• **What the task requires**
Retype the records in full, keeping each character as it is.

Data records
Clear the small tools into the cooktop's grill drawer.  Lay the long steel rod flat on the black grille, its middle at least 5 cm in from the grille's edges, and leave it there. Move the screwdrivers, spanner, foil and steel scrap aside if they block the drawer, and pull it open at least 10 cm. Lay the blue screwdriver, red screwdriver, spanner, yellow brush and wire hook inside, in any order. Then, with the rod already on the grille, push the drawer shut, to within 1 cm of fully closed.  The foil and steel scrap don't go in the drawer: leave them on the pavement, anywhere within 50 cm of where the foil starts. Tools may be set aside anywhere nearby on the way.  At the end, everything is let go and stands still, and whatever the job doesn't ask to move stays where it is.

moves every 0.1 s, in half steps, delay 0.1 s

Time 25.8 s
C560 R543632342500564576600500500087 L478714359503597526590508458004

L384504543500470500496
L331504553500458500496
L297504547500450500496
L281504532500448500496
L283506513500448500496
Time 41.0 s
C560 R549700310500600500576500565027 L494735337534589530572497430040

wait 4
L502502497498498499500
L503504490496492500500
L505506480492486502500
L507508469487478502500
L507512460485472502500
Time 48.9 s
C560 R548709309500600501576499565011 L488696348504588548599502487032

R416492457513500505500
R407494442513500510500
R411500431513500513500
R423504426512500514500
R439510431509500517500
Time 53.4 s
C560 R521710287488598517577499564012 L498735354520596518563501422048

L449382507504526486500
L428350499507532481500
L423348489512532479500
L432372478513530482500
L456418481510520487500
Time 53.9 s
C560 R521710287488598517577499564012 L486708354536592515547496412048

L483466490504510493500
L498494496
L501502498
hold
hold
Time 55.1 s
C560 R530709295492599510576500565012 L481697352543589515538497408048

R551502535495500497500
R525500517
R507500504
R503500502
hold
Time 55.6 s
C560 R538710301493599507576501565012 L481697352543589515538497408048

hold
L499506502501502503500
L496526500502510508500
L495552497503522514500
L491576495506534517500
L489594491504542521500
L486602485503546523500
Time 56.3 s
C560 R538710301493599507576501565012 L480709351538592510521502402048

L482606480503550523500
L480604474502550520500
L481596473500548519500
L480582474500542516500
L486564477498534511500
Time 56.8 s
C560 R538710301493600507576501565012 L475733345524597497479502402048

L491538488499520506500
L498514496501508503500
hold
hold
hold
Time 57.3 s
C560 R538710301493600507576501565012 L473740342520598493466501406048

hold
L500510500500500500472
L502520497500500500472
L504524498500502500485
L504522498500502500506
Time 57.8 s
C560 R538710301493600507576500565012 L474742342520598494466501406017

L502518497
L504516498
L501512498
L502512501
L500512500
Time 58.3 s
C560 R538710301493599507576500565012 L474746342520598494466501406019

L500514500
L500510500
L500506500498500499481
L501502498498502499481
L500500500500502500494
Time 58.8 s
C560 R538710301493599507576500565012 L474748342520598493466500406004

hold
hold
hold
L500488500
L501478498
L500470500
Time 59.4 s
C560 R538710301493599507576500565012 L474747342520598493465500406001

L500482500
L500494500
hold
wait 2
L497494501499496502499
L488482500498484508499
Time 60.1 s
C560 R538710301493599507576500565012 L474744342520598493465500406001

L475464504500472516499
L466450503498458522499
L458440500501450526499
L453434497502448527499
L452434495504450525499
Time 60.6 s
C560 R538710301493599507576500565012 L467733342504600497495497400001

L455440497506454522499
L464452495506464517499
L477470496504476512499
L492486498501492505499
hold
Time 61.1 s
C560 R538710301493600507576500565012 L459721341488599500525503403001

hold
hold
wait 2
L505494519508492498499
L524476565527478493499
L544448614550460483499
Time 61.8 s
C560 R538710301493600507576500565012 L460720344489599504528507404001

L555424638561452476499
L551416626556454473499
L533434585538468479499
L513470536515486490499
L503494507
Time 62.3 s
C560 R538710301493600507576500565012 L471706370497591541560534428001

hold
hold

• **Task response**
Clear the small tools into the cooktop's grill drawer.  Lay the long steel rod flat on the black grille, its middle at least 5 cm in from the grille's edges, and leave it there. Move the screwdrivers, spanner, foil and steel scrap aside if they block the drawer, and pull it open at least 10 cm. Lay the blue screwdriver, red screwdriver, spanner, yellow brush and wire hook inside, in any order. Then, with the rod already on the grille, push the drawer shut, to within 1 cm of fully closed.  The foil and steel scrap don't go in the drawer: leave them on the pavement, anywhere within 50 cm of where the foil starts. Tools may be set aside anywhere nearby on the way.  At the end, everything is let go and stands still, and whatever the job doesn't ask to move stays where it is.

moves every 0.1 s, in half steps, delay 0.1 s

Time 25.8 s
C560 R543632342500564576600500500087 L478714359503597526590508458004

L384504543500470500496
L331504553500458500496
L297504547500450500496
L281504532500448500496
L283506513500448500496
Time 41.0 s
C560 R549700310500600500576500565027 L494735337534589530572497430040

wait 4
L502502497498498499500
L503504490496492500500
L505506480492486502500
L507508469487478502500
L507512460485472502500
Time 48.9 s
C560 R548709309500600501576499565011 L488696348504588548599502487032

R416492457513500505500
R407494442513500510500
R411500431513500513500
R423504426512500514500
R439510431509500517500
Time 53.4 s
C560 R521710287488598517577499564012 L498735354520596518563501422048

L449382507504526486500
L428350499507532481500
L423348489512532479500
L432372478513530482500
L456418481510520487500
Time 53.9 s
C560 R521710287488598517577499564012 L486708354536592515547496412048

L483466490504510493500
L498494496
L501502498
hold
hold
Time 55.1 s
C560 R530709295492599510576500565012 L481697352543589515538497408048

R551502535495500497500
R525500517
R507500504
R503500502
hold
Time 55.6 s
C560 R538710301493599507576501565012 L481697352543589515538497408048

hold
L499506502501502503500
L496526500502510508500
L495552497503522514500
L491576495506534517500
L489594491504542521500
L486602485503546523500
Time 56.3 s
C560 R538710301493599507576501565012 L480709351538592510521502402048

L482606480503550523500
L480604474502550520500
L481596473500548519500
L480582474500542516500
L486564477498534511500
Time 56.8 s
C560 R538710301493600507576501565012 L475733345524597497479502402048

L491538488499520506500
L498514496501508503500
hold
hold
hold
Time 57.3 s
C560 R538710301493600507576501565012 L473740342520598493466501406048

hold
L500510500500500500472
L502520497500500500472
L504524498500502500485
L504522498500502500506
Time 57.8 s
C560 R538710301493600507576500565012 L474742342520598494466501406017

L502518497
L504516498
L501512498
L502512501
L500512500
Time 58.3 s
C560 R538710301493599507576500565012 L474746342520598494466501406019

L500514500
L500510500
L500506500498500499481
L501502498498502499481
L500500500500502500494
Time 58.8 s
C560 R538710301493599507576500565012 L474748342520598493466500406004

hold
hold
hold
L500488500
L501478498
L500470500
Time 59.4 s
C560 R538710301493599507576500565012 L474747342520598493465500406001

L500482500
L500494500
hold
wait 2
L497494501499496502499
L488482500498484508499
Time 60.1 s
C560 R538710301493599507576500565012 L474744342520598493465500406001

L475464504500472516499
L466450503498458522499
L458440500501450526499
L453434497502448527499
L452434495504450525499
Time 60.6 s
C560 R538710301493599507576500565012 L467733342504600497495497400001

L455440497506454522499
L464452495506464517499
L477470496504476512499
L492486498501492505499
hold
Time 61.1 s
C560 R538710301493600507576500565012 L459721341488599500525503403001

hold
hold
wait 2
L505494519508492498499
L524476565527478493499
L544448614550460483499
Time 61.8 s
C560 R538710301493600507576500565012 L460720344489599504528507404001

L555424638561452476499
L551416626556454473499
L533434585538468479499
L513470536515486490499
L503494507
Time 62.3 s
C560 R538710301493600507576500565012 L471706370497591541560534428001

hold
hold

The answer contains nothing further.